A new Northwestern Medicine study improved memory of complex, realistic events similar to these by applying transcranial magnetic stimulation (TMS) to the brain network responsible for memory. The authors then had participants watch videos of realistic activities to measure how memory works during everyday tasks. The findings prove it is possible to measure and manipulate realistic types of memory.
“On a day-to-day basis we must remember complex events that involve many elements, such as different locations, people and objects,” said lead author Melissa Hebscher, a postdoctoral fellow at Northwestern University Feinberg School of Medicine. “We were able to show that memory for complex, realistic events can be improved in a safe and non-invasive way using brain stimulation.”
The study was conducted on healthy young adults in a controlled laboratory setting. These methods, however, also could eventually be used to improve memory in individuals with memory disorders due to brain damage or neurological disorders, Hebscher said.
The study will be published Feb. 4 in the journal Current Biology.
A new approach to studying memory: Incorporating video
The study authors used TMS with the goal of altering brain activity and memory for realistic events. Immediately following stimulation, subjects performed a memory task while having their brains scanned using functional magnetic resonance imaging (fMRI).
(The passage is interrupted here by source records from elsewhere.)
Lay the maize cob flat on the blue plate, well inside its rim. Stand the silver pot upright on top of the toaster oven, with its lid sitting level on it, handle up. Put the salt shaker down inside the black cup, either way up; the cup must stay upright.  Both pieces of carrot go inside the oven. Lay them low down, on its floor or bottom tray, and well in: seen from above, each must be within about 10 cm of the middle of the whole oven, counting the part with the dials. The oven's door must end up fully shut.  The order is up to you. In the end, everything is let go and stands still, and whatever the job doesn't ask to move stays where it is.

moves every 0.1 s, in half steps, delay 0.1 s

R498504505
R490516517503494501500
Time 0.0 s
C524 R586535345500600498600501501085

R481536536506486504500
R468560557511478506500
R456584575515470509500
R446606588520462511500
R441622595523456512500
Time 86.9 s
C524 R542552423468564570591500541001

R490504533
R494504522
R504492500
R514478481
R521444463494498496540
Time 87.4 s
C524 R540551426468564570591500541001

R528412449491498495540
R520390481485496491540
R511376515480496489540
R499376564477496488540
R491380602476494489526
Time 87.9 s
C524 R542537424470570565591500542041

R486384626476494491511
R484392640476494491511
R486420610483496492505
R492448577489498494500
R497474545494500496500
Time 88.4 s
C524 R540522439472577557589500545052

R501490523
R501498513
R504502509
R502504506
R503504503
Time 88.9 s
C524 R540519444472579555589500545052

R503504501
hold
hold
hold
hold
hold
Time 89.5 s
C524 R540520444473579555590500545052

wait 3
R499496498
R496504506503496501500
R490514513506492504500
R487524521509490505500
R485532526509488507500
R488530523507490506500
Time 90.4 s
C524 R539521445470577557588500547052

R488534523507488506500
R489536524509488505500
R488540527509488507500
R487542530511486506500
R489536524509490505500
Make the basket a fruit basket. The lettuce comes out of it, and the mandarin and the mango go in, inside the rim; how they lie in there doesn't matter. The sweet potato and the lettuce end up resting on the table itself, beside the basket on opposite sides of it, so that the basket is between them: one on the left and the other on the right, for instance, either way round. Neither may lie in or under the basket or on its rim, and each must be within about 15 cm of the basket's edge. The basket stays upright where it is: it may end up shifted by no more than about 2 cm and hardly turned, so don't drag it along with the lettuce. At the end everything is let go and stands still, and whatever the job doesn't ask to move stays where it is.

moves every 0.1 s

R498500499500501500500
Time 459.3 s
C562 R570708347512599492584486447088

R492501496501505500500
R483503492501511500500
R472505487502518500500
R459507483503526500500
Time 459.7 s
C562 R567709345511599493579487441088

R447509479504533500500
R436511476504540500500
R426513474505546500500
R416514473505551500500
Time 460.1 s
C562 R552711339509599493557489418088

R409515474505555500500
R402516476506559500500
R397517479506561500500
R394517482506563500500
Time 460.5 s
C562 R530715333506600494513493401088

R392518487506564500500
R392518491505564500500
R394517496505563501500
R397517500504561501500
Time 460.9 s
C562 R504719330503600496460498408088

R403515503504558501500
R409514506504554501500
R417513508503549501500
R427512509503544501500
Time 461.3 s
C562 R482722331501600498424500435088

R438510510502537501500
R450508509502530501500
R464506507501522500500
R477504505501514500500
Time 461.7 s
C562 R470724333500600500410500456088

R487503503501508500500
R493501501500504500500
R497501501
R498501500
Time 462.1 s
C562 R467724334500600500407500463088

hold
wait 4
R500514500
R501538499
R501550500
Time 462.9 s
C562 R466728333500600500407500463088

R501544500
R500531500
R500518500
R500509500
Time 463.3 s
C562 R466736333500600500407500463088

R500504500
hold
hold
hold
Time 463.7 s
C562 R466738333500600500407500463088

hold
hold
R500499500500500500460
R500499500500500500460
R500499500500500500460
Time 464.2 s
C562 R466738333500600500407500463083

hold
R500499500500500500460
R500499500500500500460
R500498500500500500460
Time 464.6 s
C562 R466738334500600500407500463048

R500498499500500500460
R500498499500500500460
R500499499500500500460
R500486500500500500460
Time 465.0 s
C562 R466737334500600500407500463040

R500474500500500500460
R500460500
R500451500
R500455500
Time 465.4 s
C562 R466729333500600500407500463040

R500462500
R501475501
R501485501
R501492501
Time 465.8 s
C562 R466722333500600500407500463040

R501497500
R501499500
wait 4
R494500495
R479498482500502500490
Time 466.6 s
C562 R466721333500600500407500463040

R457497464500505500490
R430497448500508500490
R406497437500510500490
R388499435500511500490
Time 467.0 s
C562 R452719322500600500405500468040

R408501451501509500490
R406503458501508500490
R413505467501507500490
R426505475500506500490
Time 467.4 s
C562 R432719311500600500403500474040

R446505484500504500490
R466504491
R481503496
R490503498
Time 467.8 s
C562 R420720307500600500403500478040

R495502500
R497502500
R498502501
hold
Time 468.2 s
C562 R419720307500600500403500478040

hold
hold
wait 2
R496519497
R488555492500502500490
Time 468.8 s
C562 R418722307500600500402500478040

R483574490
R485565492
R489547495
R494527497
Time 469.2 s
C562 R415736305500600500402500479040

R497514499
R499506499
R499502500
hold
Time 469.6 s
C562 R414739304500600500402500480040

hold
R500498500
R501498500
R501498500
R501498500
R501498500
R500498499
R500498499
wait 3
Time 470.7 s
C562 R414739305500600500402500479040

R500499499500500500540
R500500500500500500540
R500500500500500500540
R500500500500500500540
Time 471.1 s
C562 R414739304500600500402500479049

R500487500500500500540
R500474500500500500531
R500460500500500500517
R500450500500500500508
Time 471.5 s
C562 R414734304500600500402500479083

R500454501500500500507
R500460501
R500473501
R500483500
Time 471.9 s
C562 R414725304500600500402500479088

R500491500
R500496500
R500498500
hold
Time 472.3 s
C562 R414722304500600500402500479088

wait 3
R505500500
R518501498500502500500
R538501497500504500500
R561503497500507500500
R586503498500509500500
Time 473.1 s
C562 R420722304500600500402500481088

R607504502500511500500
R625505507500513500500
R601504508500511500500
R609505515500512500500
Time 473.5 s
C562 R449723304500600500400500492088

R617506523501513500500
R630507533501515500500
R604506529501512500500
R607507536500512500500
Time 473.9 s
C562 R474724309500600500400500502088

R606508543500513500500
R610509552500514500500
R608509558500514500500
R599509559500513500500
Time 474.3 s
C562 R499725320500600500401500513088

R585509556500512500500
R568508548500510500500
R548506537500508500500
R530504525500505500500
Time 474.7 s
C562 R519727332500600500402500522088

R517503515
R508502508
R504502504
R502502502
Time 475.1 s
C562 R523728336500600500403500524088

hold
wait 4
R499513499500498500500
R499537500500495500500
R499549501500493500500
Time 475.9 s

Instead of showing study participants pictures or lists of words – typical practices in laboratory tests that analyze memory – participants in this study watched videos of everyday activities such as such as someone folding laundry or taking out the garbage.
“Our study used video clips that more closely replicate how memory works on a day-to-day basis,” Hebscher said.
Following stimulation, study participants more accurately answered questions about the content of the video clips, such as identifying the shirt color an actor was wearing or the presence of a tree in the background.
Additionally, the study found that brain stimulation led to higher quality reinstatement of memories in the brain. Reinstatement is when the brain replays or relives an original event, Hebscher said. Following stimulation, a person’s brain activity while watching a video more closely resembled their brain activity when remembering that same video.
“This is why remembering can sometimes feel like ‘mental time travel,'” Hebscher said. “Our findings show that stimulation enhances this ‘mental time travel’ in the brain and improves memory accuracy. These findings have implications for the development of safe and effective ways to improve real-world memory.”
How the study worked
The study authors used a brain imaging technique called multi-voxel pattern analysis to compare patterns of brain activity when subjects were watching a video to brain activity when subjects were remembering that same video. The scientists measured the effect of stimulation by comparing memory and brain activity following stimulation of the memory network to the same measures following stimulation of a control brain region that does not belong to the memory network.
During the memory test, subjects watched a large set of video clips and later remembered them and answered true/false questions about the content of the videos. The researchers found that memory network stimulation improved the number of questions that subjects answered correctly. It also increased reinstatement of videos in brain regions associated with visual processing.
“Follow-up studies will work to gather more reliable measures of the brain network responsible for memory in healthy subjects as well as in patients with memory disorders,” Hebscher said. “Having a more reliable measurement of this network will help us more easily identify reinstatement in the brain and may help improve the effectiveness of stimulation for enhancing memory.”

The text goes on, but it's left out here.